X-Wing is a lot of fun if you're into combat space sims. There's a good mixture of assault and defense missions, and frequently one turns into the other midway through. The game also doesn't try and railroad you on The One True Path to mission success. If they give you a mission objective all that matters is that the objective is met, not how. Skipping the trench was one good example, another is the mission two before. That one requires you to fight your way through a large starfighter screen to take out a com satellite. One attempt I accidentally hit the hyperspace button and the outbound vector is right towards the com sat, and the jump gets aborted midway through because a Nebulon B frigate is in the way.

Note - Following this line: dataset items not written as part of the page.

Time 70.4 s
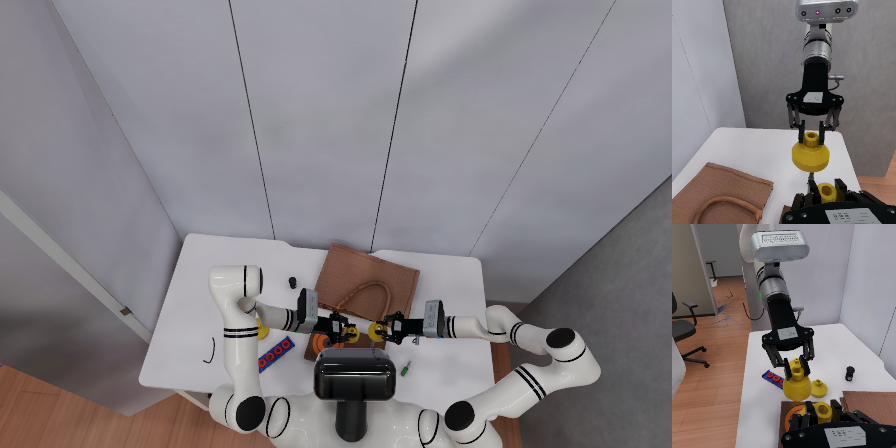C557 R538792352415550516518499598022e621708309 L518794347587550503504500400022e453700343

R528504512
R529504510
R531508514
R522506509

It let me skip the entire fighter screen, take out the sat with a torpedo and boogie out to hyperspace. Sure, my mission score was shit, but all objectives were met.
It does have some flaws though. If you've played TIE Fighter or XvT you'll notice that several UI elements are more primitive. Instead of a 3D model showing facing of your target you get just a small blueprint. There is no subsystem targeting, which makes the mission where you need to destroy a Star Destroyer's shield generators quite a bit harder, as you need to get close enough to line up the shot manually. Instead of being able to see a ship's shield, hull, and system levels you instead get a single status string which is either OK, SLD DN, HULL DMG, or DISABLED, which just keeps you from knowing vital information about your target's status (friendly or enemy). Finally, the missile lock indicator is a little light on your dash, not a box on your reticle, and there is no being fired at indicator. It's all the little things that were clearly improved in the sequel. I do have to give them credit for maintaining those flaws in the port to the XvT engine (which is what I played), as it keeps things authentic.
The bigger thing that irked me, though, was the way respawns were handled. During a mission there might be a couple of groups of TIE Fighters, Alpha 1-3 and Beta 1-3. Many times if you destroy all fighters in a group then a new set of fighters will respawn. However, in all but a couple cases these respawns only happen when you kill every fighter. If you only kill Alpha 1 and 2 and leave 3 alone then Alpha squadron won't respawn. Several times I ended up exploiting this to block respawns of a dangerous enemy; it was much easier to just keep a single guy off my tail than three. But I didn't like having to do so because it felt like the game was penalizing me for dogfighting well. Many times you'll have a situation where there's some fighters screening a squad of bombers. You knock out the fighters to get to the bombers, then midway through killing the bombers the fighters respawn and start nipping at your heels. And some missions have unlimited spawns (or simply a huge number) which makes fighting them feel rather pointless.
But all in all I enjoyed myself. Now I have two mission packs available, each of which is 20 missions (with a few missions that have a choice between two engagements). The base game had 38 missions, so the two combined equal another full game.